マネは守備も怠らない。前線からきっちりプレスをかけることで簡単に展開させないようにしている。またリヴァプールはゲーゲンプレスという戦術を採用しているため、相手が攻撃の準備をしている段階でボールを奪い、一気に攻め切ることが可能だ。

得意のカットインでゴールを量産

マネはカットインを非常に得意としている。持ち前のスピードとドリブルスキルで、ガンガン中央に切り込みゴールを量産している。マネのスキルで相手DFは簡単に突破され、マークされていてもお構いなしにシュートコースを生み出してくれる。

サディオ・マネの今後について

サディオ・マネは、今後どのような活躍が期待できるのか。

リヴァプールでの今後の活躍

これまでリヴァプールの勝利に大きく貢献してきたマネ。今後もリヴァプールの絶対的なエースとしてゴールを量産し続けるだろう。ただ今後の改善点としてトラップが問題視されている。持ち前のスピードや決定力を最大限活かすにはトラップの正確さは切っても切り離せない。逆にトラップさえ改善できれば、今まで以上の活躍が見込める。

セネガル代表について

セネガル代表のキーマン、サディオ・マネ。右WGに君臨するマネだが、若手のウィンガーが近頃期待されているようだ。

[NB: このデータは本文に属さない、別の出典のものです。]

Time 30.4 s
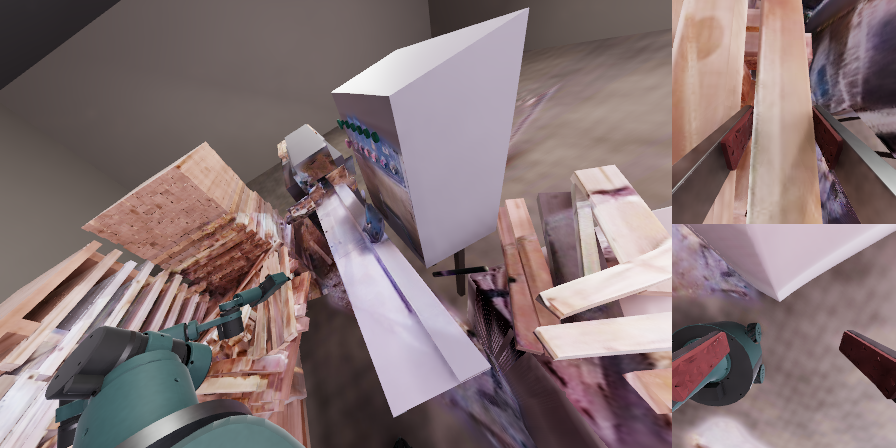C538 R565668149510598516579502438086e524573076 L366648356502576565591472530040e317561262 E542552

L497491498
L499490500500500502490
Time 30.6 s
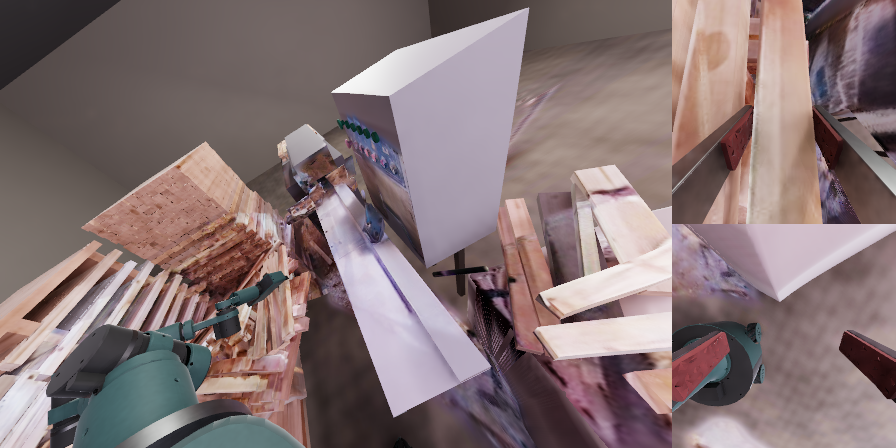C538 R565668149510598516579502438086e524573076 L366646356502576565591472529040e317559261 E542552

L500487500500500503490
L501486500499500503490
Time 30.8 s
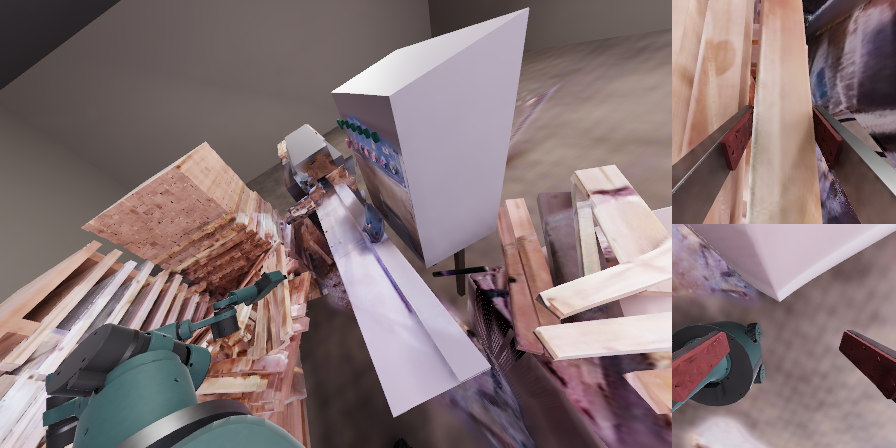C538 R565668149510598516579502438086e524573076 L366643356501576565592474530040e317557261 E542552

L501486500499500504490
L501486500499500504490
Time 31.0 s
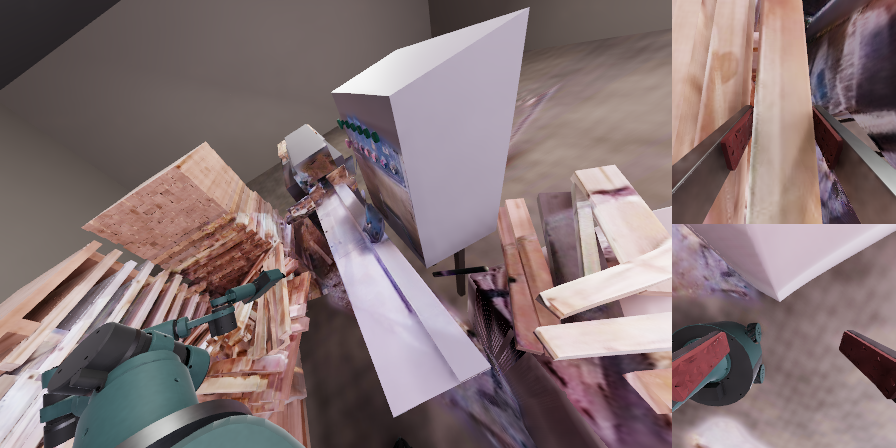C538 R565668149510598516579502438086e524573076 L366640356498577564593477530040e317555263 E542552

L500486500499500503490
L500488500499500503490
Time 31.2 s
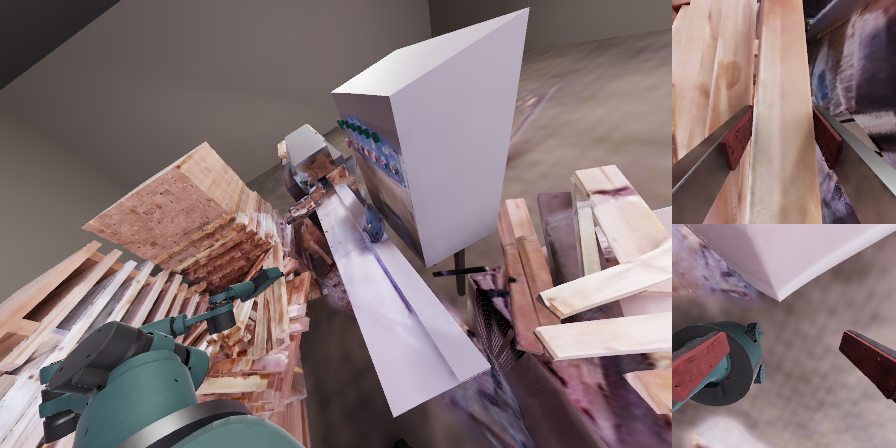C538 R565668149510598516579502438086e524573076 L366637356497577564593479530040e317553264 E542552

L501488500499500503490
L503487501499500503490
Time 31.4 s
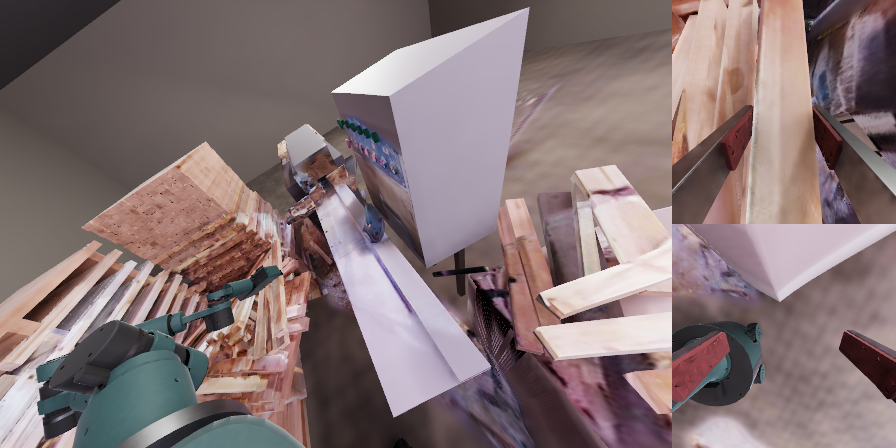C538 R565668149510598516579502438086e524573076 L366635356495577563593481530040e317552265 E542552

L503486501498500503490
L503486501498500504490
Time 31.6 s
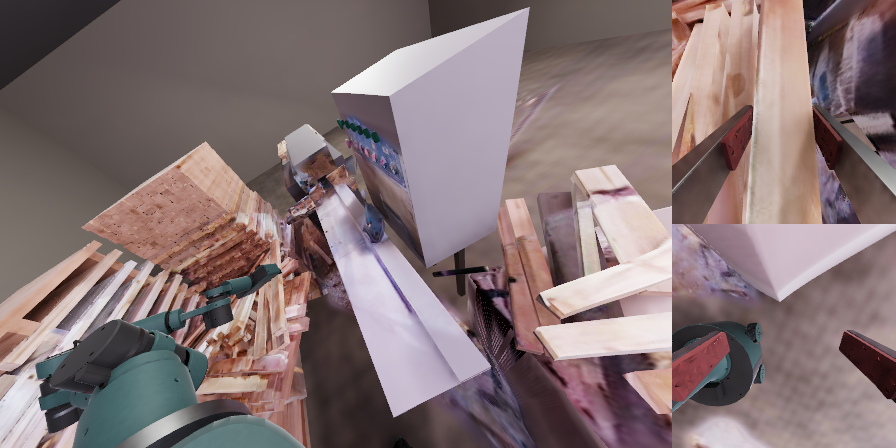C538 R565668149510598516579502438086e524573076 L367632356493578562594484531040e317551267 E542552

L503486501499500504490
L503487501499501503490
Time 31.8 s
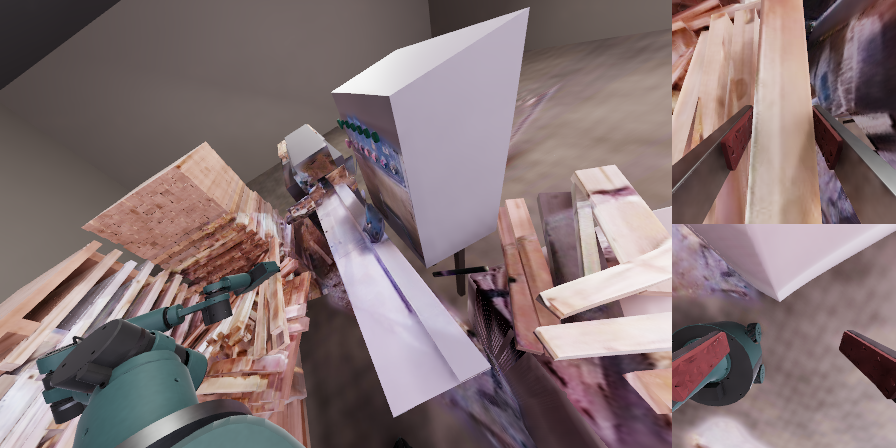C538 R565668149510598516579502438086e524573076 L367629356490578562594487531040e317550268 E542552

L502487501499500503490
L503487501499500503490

名前はイスマラ・サール。わずか18歳でセネガル代表に選出された期待の新星だ。サールは2019年のアフリカ・ネイションズカップではレギュラーとしてチームに貢献した。現在22歳と将来有望な人物であり、サールはセネガル代表の今後の勝敗の鍵を握る重要な選手だ。果たしてサールはマネのような世界的なWGになれるのか。

サディオ・マネ移籍の真相

マネの獲得にレアル・マドリーが本腰を入れているようだ。マネは現在リヴァプールと5年契約を結んでおり、2018年には契約延長があり2023年6月30日までリヴァプールに在籍することになっている。レアルはマネの獲得に1億5000万ユーロ(約187億円)を用意したという報道もされているように、マネの獲得には並々ならぬ力を入れている。ただ契約終了までおよそ2年あるため、しばらくはリヴァプールでマネの活躍を見届けられる。